Максим Константинов/ Global Look Press
Сидя на нюрнбергской скамье подсудимых, Юлиус Штрайхер, бывший главный редактор газеты «DerSchtürmer», выделялся среди других обвиняемых видом не только надменным и самоуверенным, но и временами — удивленным. Как, за что? Я никого не убивал, не толкал в газовые камеры, даже не отдавал приказов убивать. Я даже не разрабатывал планов войны — я лишь выпускал газету, поддерживающую (а как иначе?!) политику рейха и фюрера. Тем не менее вместе с другими девятью осужденными главарями Третьего рейха Штрайхер был повешен в ночь на 16 октября 1946 года. Суд оценил его «вклад» в дело нацизма и гибели миллионов людей.
А Штрайхер «всего-то» был главой главного рупора государства. Он никого не убивал, но тысячи и тысячи, одурманенные пропагандой, за которую он отвечал, шли убивать, убивать, убивать. Вот такое начало в виде лирического отступления случайно пришло в голову. Видать, какой-то музыкой навеяло — ведь наш герой сегодня вовсе не Штрайхер.
Костя Эрнст был хорошим мальчиком — школу не прогуливал, не дрался, с родителями не ругался. Более того — из уважения к отцу, видному ученому-биологу Льву Эрнсту, пошел по его стопам, поступив на биологический факультет Ленинградского университета.

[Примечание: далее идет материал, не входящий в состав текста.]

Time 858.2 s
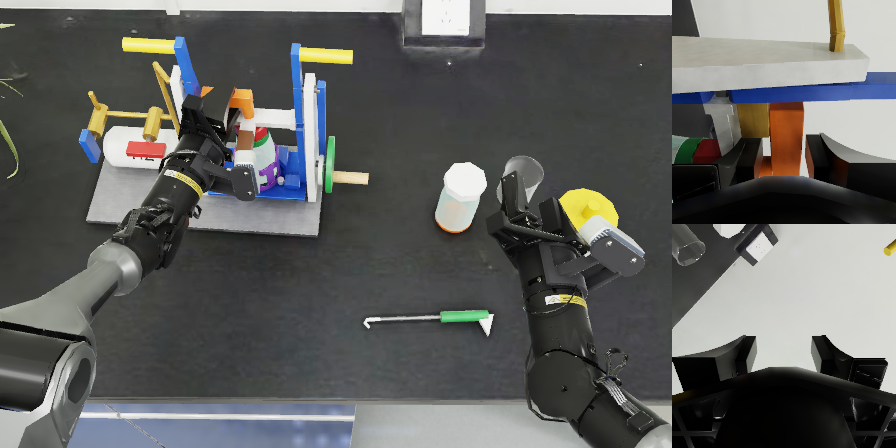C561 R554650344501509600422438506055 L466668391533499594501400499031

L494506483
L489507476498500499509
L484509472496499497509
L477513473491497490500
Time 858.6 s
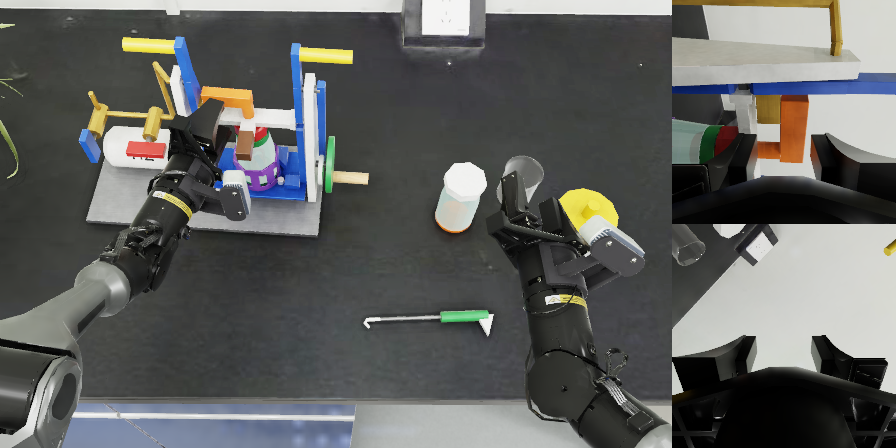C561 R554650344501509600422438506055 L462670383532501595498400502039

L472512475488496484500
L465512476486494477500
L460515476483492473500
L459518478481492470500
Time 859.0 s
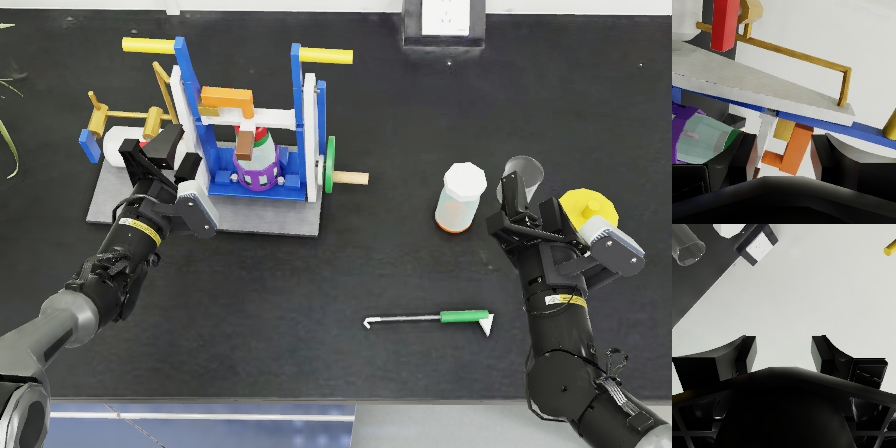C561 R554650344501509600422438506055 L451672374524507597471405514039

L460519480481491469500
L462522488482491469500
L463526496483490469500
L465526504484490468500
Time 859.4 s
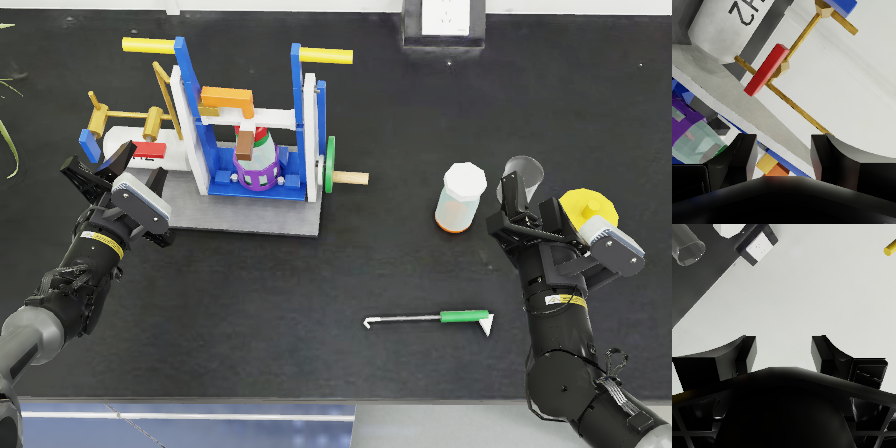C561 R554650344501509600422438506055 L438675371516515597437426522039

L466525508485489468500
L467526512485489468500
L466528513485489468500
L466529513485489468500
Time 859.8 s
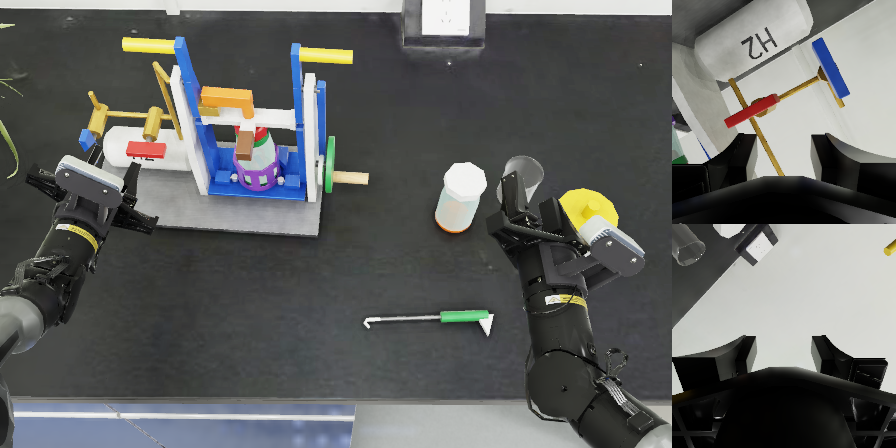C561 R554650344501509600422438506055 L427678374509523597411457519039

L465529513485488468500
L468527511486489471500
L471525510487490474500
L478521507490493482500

Специализировался на зоотехнических вопросах и в 25 лет защитил кандидатскую про созревание женских клеток в пробирке. Работал в профильном НИИ, да так успешно, что его уж было снарядили в двухгодичную стажировку в Кембридж, но тут вдруг подвернулось телевидение.
Совершенно случайно подвернулось — в какой-то компании Константин познакомился с Александром Любимовым, уже запустившим «Взгляд». Эрнст принялся за что-то критиковать программу, и Любимов запальчиво крикнул: «Вот приходи и сделай лучше». Эрнст поймал Любимова на слове, пришел и начал делать. Не лучше, нет — творческого запала у него оказалось не так много, и затеянная им программа «Матадор», хоть и была на слуху, но оказалась куда менее популярной, чем ожидал и сам Эрнст, и телевизионное начальство.
С наукой, разумеется, было покончено. Да и представить себе Эрнста в научной среде, кропотливо, год за годом отдающего себя по частям фундаментальной науке, невозможно. Совсем другой тип. Чтобы ученому-биологу прогреметь если даже не на весь мир, то хотя бы на всю страну, требовалось торчать дни и ночи напролет в лаборатории, ошибаясь и побеждая, но продвигаясь медленно-медленно. Но даже Нобелевская премия не даст такой популярности, как телеящик. Не говоря уж о деньгах. А Костя Эрнст жаждал славы. Даже деньги были не так важны (впрочем, в будущем он перестанет относиться к деньгам с прежней юношеской снисходительностью), как лучи славы. И не просто славы — Эрнсту нужно было зримо и мгновенно управлять людьми.